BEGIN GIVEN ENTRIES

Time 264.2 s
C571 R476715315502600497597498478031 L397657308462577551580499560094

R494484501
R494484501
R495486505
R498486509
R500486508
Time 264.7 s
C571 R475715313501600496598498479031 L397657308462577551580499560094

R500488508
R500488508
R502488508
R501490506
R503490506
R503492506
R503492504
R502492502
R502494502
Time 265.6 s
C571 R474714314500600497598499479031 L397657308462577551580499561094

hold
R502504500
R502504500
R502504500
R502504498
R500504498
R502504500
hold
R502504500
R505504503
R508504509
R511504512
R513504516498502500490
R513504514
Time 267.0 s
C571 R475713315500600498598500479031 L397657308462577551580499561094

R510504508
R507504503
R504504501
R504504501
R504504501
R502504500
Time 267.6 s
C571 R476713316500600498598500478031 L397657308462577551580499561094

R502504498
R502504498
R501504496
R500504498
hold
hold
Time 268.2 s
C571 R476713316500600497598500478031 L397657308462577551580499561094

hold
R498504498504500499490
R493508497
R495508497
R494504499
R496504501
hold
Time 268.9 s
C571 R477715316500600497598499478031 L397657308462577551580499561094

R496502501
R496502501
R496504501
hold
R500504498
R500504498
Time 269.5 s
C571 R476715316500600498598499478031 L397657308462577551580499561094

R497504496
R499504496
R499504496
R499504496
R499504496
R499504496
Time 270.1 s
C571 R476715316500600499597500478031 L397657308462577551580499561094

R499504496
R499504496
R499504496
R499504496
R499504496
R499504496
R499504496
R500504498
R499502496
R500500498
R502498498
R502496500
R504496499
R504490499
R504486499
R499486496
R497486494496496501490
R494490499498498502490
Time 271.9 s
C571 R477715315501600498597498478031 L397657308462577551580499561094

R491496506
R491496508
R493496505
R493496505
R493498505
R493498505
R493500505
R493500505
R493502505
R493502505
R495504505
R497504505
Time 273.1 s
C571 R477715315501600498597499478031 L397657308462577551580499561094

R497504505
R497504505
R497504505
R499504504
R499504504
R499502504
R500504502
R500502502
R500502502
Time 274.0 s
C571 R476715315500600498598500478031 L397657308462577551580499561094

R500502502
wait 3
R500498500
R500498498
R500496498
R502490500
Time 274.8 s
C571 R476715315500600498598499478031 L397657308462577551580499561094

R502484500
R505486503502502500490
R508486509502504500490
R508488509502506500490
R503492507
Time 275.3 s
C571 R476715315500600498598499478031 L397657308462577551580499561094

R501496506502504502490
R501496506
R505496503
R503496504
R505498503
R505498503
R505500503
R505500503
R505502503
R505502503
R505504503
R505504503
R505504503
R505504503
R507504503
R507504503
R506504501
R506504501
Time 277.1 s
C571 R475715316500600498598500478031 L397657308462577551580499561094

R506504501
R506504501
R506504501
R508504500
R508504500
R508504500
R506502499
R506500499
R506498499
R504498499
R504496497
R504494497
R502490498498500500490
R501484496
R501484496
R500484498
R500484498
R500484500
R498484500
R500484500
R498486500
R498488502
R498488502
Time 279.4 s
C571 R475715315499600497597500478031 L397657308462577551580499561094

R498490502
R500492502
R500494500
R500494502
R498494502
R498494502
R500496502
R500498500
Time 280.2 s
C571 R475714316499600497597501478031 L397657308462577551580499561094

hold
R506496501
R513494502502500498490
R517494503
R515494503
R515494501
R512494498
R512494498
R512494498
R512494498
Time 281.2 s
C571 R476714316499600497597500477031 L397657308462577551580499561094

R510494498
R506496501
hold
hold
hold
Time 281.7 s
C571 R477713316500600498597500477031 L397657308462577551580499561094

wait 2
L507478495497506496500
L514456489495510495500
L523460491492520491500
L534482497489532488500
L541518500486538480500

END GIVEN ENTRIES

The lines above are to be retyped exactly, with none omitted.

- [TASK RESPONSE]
Time 264.2 s
C571 R476715315502600497597498478031 L397657308462577551580499560094

R494484501
R494484501
R495486505
R498486509
R500486508
Time 264.7 s
C571 R475715313501600496598498479031 L397657308462577551580499560094

R500488508
R500488508
R502488508
R501490506
R503490506
R503492506
R503492504
R502492502
R502494502
Time 265.6 s
C571 R474714314500600497598499479031 L397657308462577551580499561094

hold
R502504500
R502504500
R502504500
R502504498
R500504498
R502504500
hold
R502504500
R505504503
R508504509
R511504512
R513504516498502500490
R513504514
Time 267.0 s
C571 R475713315500600498598500479031 L397657308462577551580499561094

R510504508
R507504503
R504504501
R504504501
R504504501
R502504500
Time 267.6 s
C571 R476713316500600498598500478031 L397657308462577551580499561094

R502504498
R502504498
R501504496
R500504498
hold
hold
Time 268.2 s
C571 R476713316500600497598500478031 L397657308462577551580499561094

hold
R498504498504500499490
R493508497
R495508497
R494504499
R496504501
hold
Time 268.9 s
C571 R477715316500600497598499478031 L397657308462577551580499561094

R496502501
R496502501
R496504501
hold
R500504498
R500504498
Time 269.5 s
C571 R476715316500600498598499478031 L397657308462577551580499561094

R497504496
R499504496
R499504496
R499504496
R499504496
R499504496
Time 270.1 s
C571 R476715316500600499597500478031 L397657308462577551580499561094

R499504496
R499504496
R499504496
R499504496
R499504496
R499504496
R499504496
R500504498
R499502496
R500500498
R502498498
R502496500
R504496499
R504490499
R504486499
R499486496
R497486494496496501490
R494490499498498502490
Time 271.9 s
C571 R477715315501600498597498478031 L397657308462577551580499561094

R491496506
R491496508
R493496505
R493496505
R493498505
R493498505
R493500505
R493500505
R493502505
R493502505
R495504505
R497504505
Time 273.1 s
C571 R477715315501600498597499478031 L397657308462577551580499561094

R497504505
R497504505
R497504505
R499504504
R499504504
R499502504
R500504502
R500502502
R500502502
Time 274.0 s
C571 R476715315500600498598500478031 L397657308462577551580499561094

R500502502
wait 3
R500498500
R500498498
R500496498
R502490500
Time 274.8 s
C571 R476715315500600498598499478031 L397657308462577551580499561094

R502484500
R505486503502502500490
R508486509502504500490
R508488509502506500490
R503492507
Time 275.3 s
C571 R476715315500600498598499478031 L397657308462577551580499561094

R501496506502504502490
R501496506
R505496503
R503496504
R505498503
R505498503
R505500503
R505500503
R505502503
R505502503
R505504503
R505504503
R505504503
R505504503
R507504503
R507504503
R506504501
R506504501
Time 277.1 s
C571 R475715316500600498598500478031 L397657308462577551580499561094

R506504501
R506504501
R506504501
R508504500
R508504500
R508504500
R506502499
R506500499
R506498499
R504498499
R504496497
R504494497
R502490498498500500490
R501484496
R501484496
R500484498
R500484498
R500484500
R498484500
R500484500
R498486500
R498488502
R498488502
Time 279.4 s
C571 R475715315499600497597500478031 L397657308462577551580499561094

R498490502
R500492502
R500494500
R500494502
R498494502
R498494502
R500496502
R500498500
Time 280.2 s
C571 R475714316499600497597501478031 L397657308462577551580499561094

hold
R506496501
R513494502502500498490
R517494503
R515494503
R515494501
R512494498
R512494498
R512494498
R512494498
Time 281.2 s
C571 R476714316499600497597500477031 L397657308462577551580499561094

R510494498
R506496501
hold
hold
hold
Time 281.7 s
C571 R477713316500600498597500477031 L397657308462577551580499561094

wait 2
L507478495497506496500
L514456489495510495500
L523460491492520491500
L534482497489532488500
L541518500486538480500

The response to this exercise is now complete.